Signed-off-by: mgoin <mgoin64@gmail.com>
2025-09-23 15:29:26 -04:00
parent 63400259d0
commit 24fab45d96
3 changed files with 32 additions and 7 deletions
--- a/vllm/config/compilation.py
+++ b/vllm/config/compilation.py
@@ -228,15 +228,14 @@ class CompilationConfig:
    The mode of the cudagraph:

    - NONE, no cudagraph capture.
-    - PIECEWISE. (v1 default)
+    - PIECEWISE.
    - FULL.
    - FULL_DECODE_ONLY.
-    - FULL_AND_PIECEWISE.
+    - FULL_AND_PIECEWISE. (v1 default)

    PIECEWISE mode build piecewise cudagraph only, keeping the cudagraph
    incompatible ops (i.e. some attention ops) outside the cudagraph
    for general flexibility.
-    This is the default mode.

    FULL mode: Capture full cudagraph for all batches.
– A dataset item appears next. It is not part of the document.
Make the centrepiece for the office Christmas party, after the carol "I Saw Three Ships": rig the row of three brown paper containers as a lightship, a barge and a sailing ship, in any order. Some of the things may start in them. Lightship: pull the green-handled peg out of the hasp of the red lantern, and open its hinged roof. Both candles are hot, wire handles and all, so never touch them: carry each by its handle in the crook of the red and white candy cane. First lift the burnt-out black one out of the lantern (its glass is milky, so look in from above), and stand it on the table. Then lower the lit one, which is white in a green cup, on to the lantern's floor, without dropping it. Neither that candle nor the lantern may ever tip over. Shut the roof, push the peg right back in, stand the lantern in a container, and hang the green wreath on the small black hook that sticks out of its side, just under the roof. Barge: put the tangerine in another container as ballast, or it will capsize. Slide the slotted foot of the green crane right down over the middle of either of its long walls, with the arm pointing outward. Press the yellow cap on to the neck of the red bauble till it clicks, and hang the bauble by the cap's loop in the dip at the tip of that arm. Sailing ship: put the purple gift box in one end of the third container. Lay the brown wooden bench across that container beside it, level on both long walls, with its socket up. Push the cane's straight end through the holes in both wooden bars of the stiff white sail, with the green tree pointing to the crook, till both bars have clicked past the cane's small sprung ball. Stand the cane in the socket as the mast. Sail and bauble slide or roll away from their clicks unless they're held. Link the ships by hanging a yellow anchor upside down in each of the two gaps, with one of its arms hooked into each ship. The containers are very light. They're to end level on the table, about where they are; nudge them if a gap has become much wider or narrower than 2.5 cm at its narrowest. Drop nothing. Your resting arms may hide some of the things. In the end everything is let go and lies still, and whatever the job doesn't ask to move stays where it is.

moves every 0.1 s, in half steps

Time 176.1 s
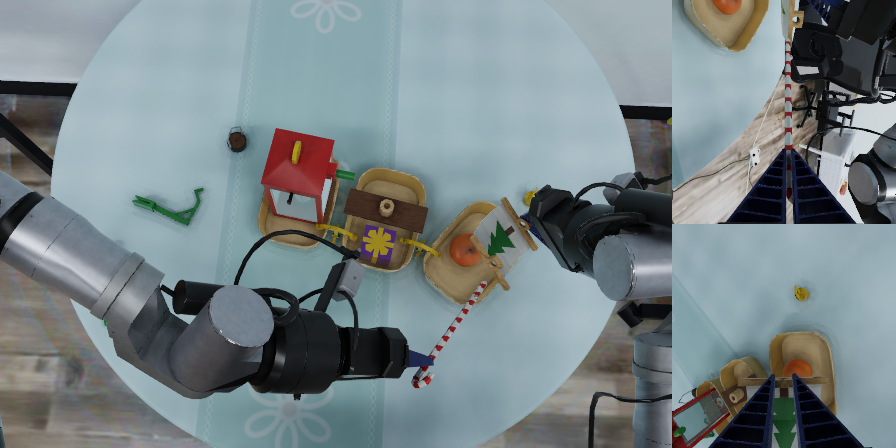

Can be good for small
    models or workloads with small prompts; not supported by many backends.
@@ -249,7 +248,7 @@ class CompilationConfig:
    
    FULL_AND_PIECEWISE mode: Capture full cudagraph for decode batches and
    piecewise cudagraph for prefill and mixed prefill-decode batches.
-    This is like the most performant mode for most models.
+    This is the most performant mode for most models and is the default.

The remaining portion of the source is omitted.